A lonely postman learns that he’s about to die—and reflects on life as he bargains with a Hawaiian-shirt–wearing devil.
The 30-year-old first-person narrator in filmmaker/novelist Kawamura’s slim novel is, by his own admission, “boring…a monotone guy,” so unimaginative that, when he learns he has a brain tumor, the bucket list he writes down is dull enough that “even the cat looked disgusted with me.” Luckily—or maybe not—a friendly devil, dubbed Aloha, pops onto the scene, and he’s willing to make a deal: an extra day of life in exchange for being allowed to remove something pleasant from the world.
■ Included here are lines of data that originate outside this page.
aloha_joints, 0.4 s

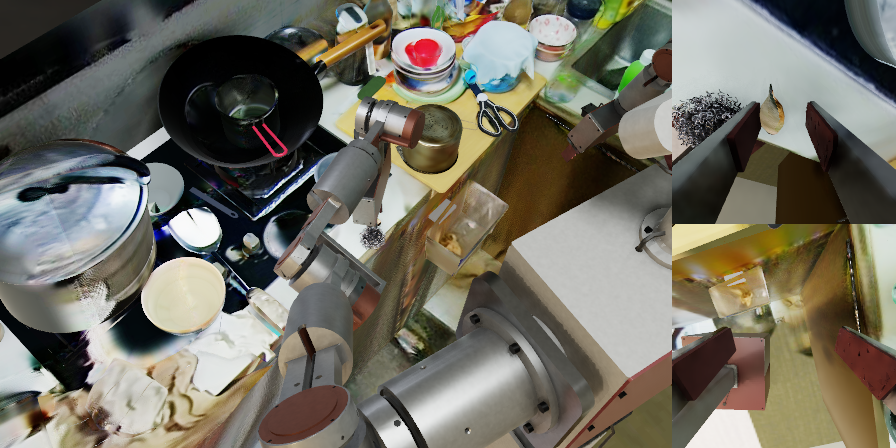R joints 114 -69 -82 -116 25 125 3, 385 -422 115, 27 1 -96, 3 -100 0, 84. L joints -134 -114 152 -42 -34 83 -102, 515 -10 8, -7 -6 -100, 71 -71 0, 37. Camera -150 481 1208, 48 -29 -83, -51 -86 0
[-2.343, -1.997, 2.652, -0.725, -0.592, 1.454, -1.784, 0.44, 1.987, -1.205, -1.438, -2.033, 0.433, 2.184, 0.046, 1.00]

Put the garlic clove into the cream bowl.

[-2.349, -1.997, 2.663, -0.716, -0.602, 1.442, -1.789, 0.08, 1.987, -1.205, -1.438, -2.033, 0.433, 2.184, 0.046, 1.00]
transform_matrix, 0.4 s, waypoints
The first thing excised is phones, which goes well enough. (The narrator is pleasantly surprised to find that “people seemed to have no problem finding something to fill up their free time.”) But deals with the devil do have a way of getting complicated. This leads to shallow musings (“Sometimes, when you rewatch a film after not having seen it for a long time, it makes a totally different impression on you than it did the first time you saw it. Of course, the movie hasn’t changed; it’s you who’s changed") written in prose so awkward, it’s possibly satire (“Tears dripped down onto the letter like warm, salty drops of rain”). Even the postman’s beloved cat, who gains the power of speech, ends up being prim and annoying. The narrator ponders feelings about a lost love, his late mother, and his estranged father in a way that some readers might find moving at times. But for many, whatever made this book a bestseller in Japan is going to be lost in translation.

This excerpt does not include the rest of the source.